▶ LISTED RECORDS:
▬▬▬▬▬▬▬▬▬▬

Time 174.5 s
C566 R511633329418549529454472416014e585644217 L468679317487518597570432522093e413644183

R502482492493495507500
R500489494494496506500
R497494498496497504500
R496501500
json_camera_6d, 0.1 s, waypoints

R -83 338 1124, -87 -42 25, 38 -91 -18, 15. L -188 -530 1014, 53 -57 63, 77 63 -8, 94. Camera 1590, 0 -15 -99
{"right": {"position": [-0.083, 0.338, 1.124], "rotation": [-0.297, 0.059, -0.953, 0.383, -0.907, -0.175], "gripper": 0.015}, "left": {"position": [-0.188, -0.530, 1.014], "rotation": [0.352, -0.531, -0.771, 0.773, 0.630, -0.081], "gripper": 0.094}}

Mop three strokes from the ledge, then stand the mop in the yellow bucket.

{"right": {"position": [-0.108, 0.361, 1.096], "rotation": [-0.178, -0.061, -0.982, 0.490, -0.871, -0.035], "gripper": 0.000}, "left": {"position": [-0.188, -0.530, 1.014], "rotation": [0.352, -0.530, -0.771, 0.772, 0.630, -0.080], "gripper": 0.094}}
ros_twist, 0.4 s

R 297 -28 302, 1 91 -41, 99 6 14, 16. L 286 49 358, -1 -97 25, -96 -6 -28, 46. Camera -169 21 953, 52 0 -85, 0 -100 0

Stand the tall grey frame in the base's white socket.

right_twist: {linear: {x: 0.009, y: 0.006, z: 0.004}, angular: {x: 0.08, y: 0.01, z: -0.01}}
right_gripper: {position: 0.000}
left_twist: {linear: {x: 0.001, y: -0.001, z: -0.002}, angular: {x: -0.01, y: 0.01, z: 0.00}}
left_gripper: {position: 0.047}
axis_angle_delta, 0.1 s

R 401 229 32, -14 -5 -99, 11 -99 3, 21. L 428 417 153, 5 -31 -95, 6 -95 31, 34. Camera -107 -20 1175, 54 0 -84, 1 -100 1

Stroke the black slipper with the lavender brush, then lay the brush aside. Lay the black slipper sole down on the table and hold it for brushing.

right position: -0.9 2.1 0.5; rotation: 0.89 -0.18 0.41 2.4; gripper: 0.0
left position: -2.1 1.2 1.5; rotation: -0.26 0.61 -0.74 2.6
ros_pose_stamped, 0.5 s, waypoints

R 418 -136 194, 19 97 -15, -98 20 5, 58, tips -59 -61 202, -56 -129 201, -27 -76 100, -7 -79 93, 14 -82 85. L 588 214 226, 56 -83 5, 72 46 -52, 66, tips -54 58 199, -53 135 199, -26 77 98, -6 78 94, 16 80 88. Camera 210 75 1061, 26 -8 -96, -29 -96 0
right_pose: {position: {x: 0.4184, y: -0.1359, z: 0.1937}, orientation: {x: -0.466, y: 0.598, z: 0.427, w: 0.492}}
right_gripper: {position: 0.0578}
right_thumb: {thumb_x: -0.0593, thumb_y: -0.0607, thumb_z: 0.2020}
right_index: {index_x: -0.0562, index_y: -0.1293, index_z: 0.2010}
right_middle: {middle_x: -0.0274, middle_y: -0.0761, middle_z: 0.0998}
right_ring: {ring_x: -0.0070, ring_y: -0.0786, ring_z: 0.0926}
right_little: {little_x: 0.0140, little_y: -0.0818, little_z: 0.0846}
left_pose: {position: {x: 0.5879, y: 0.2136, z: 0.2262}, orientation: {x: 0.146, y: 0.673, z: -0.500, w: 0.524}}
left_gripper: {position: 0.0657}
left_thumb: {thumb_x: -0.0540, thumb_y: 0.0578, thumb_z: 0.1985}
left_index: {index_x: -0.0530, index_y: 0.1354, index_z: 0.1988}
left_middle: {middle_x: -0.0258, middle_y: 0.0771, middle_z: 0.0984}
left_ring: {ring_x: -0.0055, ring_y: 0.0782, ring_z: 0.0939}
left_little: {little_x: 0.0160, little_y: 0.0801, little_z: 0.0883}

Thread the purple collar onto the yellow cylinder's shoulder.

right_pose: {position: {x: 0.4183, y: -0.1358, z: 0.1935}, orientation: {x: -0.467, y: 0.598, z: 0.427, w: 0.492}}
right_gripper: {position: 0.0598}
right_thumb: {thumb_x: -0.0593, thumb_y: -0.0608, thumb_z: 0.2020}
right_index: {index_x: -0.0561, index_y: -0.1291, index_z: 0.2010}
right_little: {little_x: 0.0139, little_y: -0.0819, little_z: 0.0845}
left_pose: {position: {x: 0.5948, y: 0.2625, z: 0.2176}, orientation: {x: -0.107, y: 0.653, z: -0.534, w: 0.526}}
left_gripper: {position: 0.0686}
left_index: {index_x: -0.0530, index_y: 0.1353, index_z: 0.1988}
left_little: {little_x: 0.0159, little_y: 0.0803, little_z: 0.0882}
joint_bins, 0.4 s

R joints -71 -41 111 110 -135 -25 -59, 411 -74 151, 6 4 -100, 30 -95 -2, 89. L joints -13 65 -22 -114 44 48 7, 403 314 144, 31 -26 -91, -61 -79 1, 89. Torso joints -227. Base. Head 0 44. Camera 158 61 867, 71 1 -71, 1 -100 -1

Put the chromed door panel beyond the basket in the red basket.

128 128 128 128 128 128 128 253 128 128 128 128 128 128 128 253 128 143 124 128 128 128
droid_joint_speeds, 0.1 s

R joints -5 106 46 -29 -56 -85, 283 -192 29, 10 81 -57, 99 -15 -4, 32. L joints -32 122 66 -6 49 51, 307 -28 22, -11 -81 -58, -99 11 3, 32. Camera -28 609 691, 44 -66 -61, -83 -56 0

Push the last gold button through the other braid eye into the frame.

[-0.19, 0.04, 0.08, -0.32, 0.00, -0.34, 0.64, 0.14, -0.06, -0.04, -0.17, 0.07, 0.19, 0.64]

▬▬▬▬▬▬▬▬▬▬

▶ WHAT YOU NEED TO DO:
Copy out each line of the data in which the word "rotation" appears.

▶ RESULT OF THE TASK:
{"right": {"position": [-0.083, 0.338, 1.124], "rotation": [-0.297, 0.059, -0.953, 0.383, -0.907, -0.175], "gripper": 0.015}, "left": {"position": [-0.188, -0.530, 1.014], "rotation": [0.352, -0.531, -0.771, 0.773, 0.630, -0.081], "gripper": 0.094}}
{"right": {"position": [-0.108, 0.361, 1.096], "rotation": [-0.178, -0.061, -0.982, 0.490, -0.871, -0.035], "gripper": 0.000}, "left": {"position": [-0.188, -0.530, 1.014], "rotation": [0.352, -0.530, -0.771, 0.772, 0.630, -0.080], "gripper": 0.094}}
right position: -0.9 2.1 0.5; rotation: 0.89 -0.18 0.41 2.4; gripper: 0.0
left position: -2.1 1.2 1.5; rotation: -0.26 0.61 -0.74 2.6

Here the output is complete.